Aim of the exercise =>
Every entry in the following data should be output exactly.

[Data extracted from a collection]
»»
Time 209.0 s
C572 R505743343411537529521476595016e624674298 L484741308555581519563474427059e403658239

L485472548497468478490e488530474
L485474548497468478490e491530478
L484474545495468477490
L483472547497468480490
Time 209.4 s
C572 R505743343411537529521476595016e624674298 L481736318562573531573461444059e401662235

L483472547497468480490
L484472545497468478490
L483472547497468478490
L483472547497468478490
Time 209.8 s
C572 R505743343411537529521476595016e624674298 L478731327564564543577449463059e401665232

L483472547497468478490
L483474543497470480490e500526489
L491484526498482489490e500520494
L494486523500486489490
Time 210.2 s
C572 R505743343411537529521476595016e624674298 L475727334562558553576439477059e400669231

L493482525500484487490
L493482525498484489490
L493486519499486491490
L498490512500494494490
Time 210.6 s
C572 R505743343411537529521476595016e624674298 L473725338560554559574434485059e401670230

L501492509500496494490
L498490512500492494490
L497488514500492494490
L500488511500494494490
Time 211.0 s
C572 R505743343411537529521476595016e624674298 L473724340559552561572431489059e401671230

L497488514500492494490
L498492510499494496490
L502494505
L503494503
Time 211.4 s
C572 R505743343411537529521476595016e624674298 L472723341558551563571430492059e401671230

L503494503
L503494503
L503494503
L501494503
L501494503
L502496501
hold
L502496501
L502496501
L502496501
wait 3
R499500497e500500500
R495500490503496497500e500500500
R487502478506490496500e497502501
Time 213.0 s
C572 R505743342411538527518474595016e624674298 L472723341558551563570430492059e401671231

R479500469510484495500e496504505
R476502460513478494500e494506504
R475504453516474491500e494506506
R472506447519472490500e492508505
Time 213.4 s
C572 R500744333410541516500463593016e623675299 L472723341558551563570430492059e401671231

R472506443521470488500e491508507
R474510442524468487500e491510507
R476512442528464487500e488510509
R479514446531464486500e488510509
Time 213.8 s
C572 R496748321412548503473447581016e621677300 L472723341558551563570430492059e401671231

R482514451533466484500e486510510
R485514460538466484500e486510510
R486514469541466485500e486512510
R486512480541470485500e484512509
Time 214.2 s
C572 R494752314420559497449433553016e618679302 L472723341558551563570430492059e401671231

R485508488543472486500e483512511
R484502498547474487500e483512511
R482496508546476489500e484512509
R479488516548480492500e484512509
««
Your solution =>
Time 209.0 s
C572 R505743343411537529521476595016e624674298 L484741308555581519563474427059e403658239

L485472548497468478490e488530474
L485474548497468478490e491530478
L484474545495468477490
L483472547497468480490
Time 209.4 s
C572 R505743343411537529521476595016e624674298 L481736318562573531573461444059e401662235

L483472547497468480490
L484472545497468478490
L483472547497468478490
L483472547497468478490
Time 209.8 s
C572 R505743343411537529521476595016e624674298 L478731327564564543577449463059e401665232

L483472547497468478490
L483474543497470480490e500526489
L491484526498482489490e500520494
L494486523500486489490
Time 210.2 s
C572 R505743343411537529521476595016e624674298 L475727334562558553576439477059e400669231

L493482525500484487490
L493482525498484489490
L493486519499486491490
L498490512500494494490
Time 210.6 s
C572 R505743343411537529521476595016e624674298 L473725338560554559574434485059e401670230

L501492509500496494490
L498490512500492494490
L497488514500492494490
L500488511500494494490
Time 211.0 s
C572 R505743343411537529521476595016e624674298 L473724340559552561572431489059e401671230

L497488514500492494490
L498492510499494496490
L502494505
L503494503
Time 211.4 s
C572 R505743343411537529521476595016e624674298 L472723341558551563571430492059e401671230

L503494503
L503494503
L503494503
L501494503
L501494503
L502496501
hold
L502496501
L502496501
L502496501
wait 3
R499500497e500500500
R495500490503496497500e500500500
R487502478506490496500e497502501
Time 213.0 s
C572 R505743342411538527518474595016e624674298 L472723341558551563570430492059e401671231

R479500469510484495500e496504505
R476502460513478494500e494506504
R475504453516474491500e494506506
R472506447519472490500e492508505
Time 213.4 s
C572 R500744333410541516500463593016e623675299 L472723341558551563570430492059e401671231

R472506443521470488500e491508507
R474510442524468487500e491510507
R476512442528464487500e488510509
R479514446531464486500e488510509
Time 213.8 s
C572 R496748321412548503473447581016e621677300 L472723341558551563570430492059e401671231

R482514451533466484500e486510510
R485514460538466484500e486510510
R486514469541466485500e486512510
R486512480541470485500e484512509
Time 214.2 s
C572 R494752314420559497449433553016e618679302 L472723341558551563570430492059e401671231

R485508488543472486500e483512511
R484502498547474487500e483512511
R482496508546476489500e484512509
R479488516548480492500e484512509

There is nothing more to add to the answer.